The untethered casino floor moving toward reality

Ali Saffari spins the wheels on the slot machine in front of him, taps a touch screen on the top of the display and prints out an airline boarding pass.

A couple of taps later, and the founder and chief executive officer of Reno’s Leap Forward Gaming is printing a lottery ticket - with the price deducted from the cash-out amount he’s accumulated while playing the slot.

Building on Leap Forward’s previous success in creating a wireless casino floor, the company is rolling out new technologies in an ever-larger way during 2014, opening the way for casino operators to quickly modify game play and opening the door for a multitude of applications for players on every machine to transform the gaming experience.

At the bare minimum, the introduction of wireless technology onto slot floors already has made life substantially easier for casino employees.

Bally Technologies, for instance, allows casino staffs to manage slots floors from their own mobile devices.

Staff can be immediately dispatched to deal with a machine problem — no more cruising the floor, looking for “help” lights — and managers can see machine-by-machine activity across the floor and spot hot players.

“It improves customer service and at the same time it reduces labor,” says Tom Doyle, vice president of product development with Bally Technologies in Reno. “We’re trying to do more and more to increase the player experience.”

Leap Forward Gaming expects to see installation of its technology on about 10,000 gaming machines in North America this year.

Gaming operators, who otherwise face large costs to replace traditional slot-machine boxes, instead will remove that need when installing Leap Forward Gaming’s interface into existing machines on the floor.

Last year, Leap Forward’s multimedia Patron Display Interface — that’s a trademarked name — was named the industry’s top new technology for slot floors by Casino Enterprise Management magazine.

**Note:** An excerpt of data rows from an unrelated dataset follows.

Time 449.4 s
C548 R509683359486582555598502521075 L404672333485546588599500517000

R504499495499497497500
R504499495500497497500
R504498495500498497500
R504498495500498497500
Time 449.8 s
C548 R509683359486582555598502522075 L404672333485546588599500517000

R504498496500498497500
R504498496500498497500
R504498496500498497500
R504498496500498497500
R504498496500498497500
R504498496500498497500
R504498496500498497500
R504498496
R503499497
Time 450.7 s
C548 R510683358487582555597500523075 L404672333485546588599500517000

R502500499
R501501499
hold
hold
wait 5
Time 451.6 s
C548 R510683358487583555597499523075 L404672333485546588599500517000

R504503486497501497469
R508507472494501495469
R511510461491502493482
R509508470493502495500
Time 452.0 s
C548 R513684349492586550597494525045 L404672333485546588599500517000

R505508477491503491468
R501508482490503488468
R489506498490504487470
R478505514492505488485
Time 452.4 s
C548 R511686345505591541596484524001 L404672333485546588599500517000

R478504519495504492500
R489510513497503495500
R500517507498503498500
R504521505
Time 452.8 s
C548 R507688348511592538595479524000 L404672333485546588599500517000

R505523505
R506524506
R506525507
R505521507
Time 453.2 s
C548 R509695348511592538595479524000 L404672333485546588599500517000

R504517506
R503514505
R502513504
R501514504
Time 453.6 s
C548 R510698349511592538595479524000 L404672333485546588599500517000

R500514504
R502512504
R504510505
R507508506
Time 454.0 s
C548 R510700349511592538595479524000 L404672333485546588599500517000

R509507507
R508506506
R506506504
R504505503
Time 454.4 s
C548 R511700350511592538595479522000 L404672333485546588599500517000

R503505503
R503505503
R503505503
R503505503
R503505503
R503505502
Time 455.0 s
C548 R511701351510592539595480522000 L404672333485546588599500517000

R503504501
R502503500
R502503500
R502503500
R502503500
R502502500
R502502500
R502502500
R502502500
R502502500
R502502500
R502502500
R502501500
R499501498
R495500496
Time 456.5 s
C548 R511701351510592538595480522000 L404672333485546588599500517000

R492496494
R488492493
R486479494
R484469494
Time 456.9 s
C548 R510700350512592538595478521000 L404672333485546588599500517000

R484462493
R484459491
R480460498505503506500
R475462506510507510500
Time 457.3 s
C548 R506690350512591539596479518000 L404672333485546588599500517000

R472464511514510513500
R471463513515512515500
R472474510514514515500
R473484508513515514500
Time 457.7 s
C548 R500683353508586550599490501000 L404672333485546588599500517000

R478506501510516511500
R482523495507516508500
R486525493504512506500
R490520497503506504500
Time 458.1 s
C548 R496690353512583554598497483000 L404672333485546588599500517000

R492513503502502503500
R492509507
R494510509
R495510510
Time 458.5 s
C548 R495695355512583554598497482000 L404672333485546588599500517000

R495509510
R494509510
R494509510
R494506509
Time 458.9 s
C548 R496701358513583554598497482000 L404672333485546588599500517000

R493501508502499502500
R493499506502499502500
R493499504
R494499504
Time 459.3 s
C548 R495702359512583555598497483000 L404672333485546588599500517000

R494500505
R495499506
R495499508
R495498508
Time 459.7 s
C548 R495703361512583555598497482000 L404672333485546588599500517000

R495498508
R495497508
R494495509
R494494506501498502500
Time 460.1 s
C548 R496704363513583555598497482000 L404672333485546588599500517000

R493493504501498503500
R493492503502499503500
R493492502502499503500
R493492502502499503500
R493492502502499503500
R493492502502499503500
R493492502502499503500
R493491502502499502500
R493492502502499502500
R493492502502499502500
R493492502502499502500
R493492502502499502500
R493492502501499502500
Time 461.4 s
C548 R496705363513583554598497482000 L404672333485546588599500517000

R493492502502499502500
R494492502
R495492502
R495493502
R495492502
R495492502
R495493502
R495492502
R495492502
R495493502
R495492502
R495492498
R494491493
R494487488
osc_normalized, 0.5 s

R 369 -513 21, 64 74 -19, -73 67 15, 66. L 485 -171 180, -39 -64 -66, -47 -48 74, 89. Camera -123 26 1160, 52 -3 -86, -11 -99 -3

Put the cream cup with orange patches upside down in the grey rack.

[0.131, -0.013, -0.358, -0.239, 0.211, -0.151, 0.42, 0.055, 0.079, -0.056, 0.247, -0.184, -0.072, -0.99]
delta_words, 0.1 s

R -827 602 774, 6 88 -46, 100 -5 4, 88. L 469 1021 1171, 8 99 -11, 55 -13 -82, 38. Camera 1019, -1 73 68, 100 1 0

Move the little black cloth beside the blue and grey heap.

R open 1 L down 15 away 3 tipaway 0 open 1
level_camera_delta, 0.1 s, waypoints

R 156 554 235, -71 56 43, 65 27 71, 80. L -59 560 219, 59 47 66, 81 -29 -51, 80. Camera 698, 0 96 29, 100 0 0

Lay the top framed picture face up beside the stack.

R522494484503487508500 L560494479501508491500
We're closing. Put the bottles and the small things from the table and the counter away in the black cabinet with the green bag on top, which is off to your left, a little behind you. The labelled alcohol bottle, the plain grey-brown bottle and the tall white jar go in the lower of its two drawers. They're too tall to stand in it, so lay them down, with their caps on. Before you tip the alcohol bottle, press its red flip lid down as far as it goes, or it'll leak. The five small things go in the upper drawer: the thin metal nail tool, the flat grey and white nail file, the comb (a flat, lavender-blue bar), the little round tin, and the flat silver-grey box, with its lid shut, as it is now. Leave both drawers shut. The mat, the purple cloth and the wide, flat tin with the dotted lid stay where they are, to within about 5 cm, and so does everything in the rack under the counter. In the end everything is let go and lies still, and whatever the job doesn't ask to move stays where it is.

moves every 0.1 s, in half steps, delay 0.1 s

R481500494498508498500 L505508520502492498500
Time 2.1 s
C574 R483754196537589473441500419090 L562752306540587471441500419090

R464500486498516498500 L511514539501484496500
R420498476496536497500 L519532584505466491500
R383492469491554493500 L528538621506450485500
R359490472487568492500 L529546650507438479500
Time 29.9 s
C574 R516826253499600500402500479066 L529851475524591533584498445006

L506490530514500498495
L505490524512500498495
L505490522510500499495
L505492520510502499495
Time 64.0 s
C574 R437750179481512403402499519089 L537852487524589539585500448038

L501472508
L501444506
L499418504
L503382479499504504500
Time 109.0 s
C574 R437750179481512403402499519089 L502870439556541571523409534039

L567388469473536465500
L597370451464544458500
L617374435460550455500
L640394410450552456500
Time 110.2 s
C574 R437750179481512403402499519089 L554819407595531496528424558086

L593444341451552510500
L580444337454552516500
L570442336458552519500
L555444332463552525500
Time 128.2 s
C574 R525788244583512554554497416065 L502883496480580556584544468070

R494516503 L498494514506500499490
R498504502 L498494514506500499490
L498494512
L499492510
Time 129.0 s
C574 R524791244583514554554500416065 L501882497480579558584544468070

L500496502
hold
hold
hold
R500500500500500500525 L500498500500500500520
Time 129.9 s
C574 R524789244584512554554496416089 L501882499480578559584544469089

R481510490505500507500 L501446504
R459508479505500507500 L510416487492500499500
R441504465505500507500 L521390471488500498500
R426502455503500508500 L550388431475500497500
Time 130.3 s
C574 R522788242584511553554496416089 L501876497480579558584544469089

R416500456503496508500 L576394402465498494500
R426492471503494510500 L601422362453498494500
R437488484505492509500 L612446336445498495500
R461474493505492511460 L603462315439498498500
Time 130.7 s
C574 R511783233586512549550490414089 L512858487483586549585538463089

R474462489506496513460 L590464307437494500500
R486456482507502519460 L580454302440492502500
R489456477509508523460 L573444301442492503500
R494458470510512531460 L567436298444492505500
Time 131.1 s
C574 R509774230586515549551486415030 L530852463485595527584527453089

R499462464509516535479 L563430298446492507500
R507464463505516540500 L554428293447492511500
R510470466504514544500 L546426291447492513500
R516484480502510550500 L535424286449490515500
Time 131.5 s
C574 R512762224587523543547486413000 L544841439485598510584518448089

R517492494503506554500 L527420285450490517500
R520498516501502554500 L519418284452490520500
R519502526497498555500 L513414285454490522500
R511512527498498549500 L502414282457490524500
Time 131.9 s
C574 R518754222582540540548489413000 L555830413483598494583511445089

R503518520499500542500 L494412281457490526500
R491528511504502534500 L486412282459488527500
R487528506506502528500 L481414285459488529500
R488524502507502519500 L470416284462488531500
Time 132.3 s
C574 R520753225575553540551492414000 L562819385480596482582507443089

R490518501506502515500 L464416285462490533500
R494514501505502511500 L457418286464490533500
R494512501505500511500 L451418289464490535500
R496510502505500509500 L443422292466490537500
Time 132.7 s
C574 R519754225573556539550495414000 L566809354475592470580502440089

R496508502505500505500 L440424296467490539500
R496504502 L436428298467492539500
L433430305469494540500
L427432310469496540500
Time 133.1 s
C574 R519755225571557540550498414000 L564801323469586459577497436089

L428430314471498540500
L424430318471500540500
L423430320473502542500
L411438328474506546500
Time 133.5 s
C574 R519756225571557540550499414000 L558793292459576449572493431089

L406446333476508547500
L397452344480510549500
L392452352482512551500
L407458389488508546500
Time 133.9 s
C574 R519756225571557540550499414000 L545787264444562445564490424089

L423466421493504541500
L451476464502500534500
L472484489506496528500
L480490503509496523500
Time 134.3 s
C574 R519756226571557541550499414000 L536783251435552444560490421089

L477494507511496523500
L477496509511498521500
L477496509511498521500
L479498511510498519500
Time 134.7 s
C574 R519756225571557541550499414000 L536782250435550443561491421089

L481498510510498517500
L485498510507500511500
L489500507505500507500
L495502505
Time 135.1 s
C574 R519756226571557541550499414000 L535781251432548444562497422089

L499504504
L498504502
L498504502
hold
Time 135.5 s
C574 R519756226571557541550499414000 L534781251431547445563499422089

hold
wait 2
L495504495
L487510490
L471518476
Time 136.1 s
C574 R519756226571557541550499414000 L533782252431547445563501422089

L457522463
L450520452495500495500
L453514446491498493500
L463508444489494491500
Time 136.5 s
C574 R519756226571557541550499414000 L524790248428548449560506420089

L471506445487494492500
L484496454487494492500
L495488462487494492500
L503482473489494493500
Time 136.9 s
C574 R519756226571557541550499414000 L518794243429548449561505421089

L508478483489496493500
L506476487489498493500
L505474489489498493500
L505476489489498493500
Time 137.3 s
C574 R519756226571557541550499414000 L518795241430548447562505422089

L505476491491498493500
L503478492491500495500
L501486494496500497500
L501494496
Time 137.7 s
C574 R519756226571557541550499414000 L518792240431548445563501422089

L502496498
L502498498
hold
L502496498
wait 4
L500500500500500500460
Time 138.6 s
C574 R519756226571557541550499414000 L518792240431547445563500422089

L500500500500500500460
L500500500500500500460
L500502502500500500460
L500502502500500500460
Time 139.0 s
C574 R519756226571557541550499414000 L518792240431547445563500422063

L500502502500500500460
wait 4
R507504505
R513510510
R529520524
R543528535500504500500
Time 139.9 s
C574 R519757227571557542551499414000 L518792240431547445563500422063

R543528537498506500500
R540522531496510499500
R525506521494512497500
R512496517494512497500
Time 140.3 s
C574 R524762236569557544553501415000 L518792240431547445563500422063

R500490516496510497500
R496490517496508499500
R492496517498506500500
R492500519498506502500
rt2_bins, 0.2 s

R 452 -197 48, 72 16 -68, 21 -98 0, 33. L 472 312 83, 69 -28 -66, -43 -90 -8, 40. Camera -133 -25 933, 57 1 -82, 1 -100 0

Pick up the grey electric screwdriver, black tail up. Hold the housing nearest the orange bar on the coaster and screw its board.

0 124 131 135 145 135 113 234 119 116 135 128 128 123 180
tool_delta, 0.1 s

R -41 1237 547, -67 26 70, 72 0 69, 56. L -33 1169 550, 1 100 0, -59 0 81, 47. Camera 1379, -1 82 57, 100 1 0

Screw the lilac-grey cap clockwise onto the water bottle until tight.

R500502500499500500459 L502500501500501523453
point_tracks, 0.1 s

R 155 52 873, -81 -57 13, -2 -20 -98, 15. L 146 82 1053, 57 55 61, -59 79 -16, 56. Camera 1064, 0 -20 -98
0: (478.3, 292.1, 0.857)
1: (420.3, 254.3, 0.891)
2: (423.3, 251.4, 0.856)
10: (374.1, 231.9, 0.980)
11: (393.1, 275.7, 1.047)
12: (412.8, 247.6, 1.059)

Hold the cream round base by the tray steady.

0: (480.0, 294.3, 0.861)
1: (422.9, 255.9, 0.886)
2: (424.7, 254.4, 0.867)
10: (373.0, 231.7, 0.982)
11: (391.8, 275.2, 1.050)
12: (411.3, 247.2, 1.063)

The cornerstone of the technology, Saffari says, is its patented “picture within a picture” system that can be used on all makes of existing machines to deliver games, couponing, bonusing, tournaments and marketing to players on both gaming machines and tables in real-time.

The foundation of the technology, he says, is its flexibility and functionality which allows content to be changed at a rapid pace. The open technology allows casino operators and third-party developers to develop custom applications.

But technology challenges are nothing new to Saffari, who worked more than two decades at International Game Technology before he launched Leap Forward Gaming in 2009. At IGT, he played leadership roles in the development of the company’s first wide-area progressive games such as MegaBucks, as well as the ticket-in, ticket-out technology that replaced buckets of coins.

The big sales push by Leap Forward Gaming this year follows successful tests at four properties, including Atlantis in Reno and the Wynn in Las Vegas, as well as installations in Macau.

The company employs about 30 people at its headquarters in South Meadows, all with substantial gaming experience.

“We have big ideas, but we’re not a big company,” explains Saffari.

Gaming properties that have tested the company’s wireless infrastructure are enthusiastic, but other casino operators are cautious. While the expense of adding wireless features to an existing machine are less than the cost of buying an entirely new box, it still represents an expense for casino operators who are still recovering from the recession.

Carlton Geer, president and chief executive of JA Nugget, says his executive team would want to take a long and careful look at protection of gaming data as it moves wirelessly around a casino.

But the elimination of cabling under a casino floor would allow quick relocation of a slot machine, Geer notes.

Given that a move of even a few feet one way or the other can affect the amount of play that a machine receives, easy relocation has been a dream of slots managers for years.

But relocation in a cabled casino floor is a major headache.

“It requires somebody with a strong back,” says Mike Jones, director of casino operations at Sands Regency Hotel & Casino. Taking a machine out of service while it’s moved adds to the cost, and then there’s the need to further disrupt things as cable is installed or moved.

The ability to quickly change out games is likely to provide yet another major selling point for wireless casino floors, Geer says.

But some gaming executives remain cautious. Tim Morton, director of casino marketing at the Sands, worries that some players might feel that marketing messages might be viewed by intrusive by some players. He worries, too, that some players might become so engrossed with all the other video activity on the screen in front of them that they play less — or not at all.

Still, Morton says that young, media-savvy players often are eager to embrace multi-feature gaming and expect it as part of their casino experience.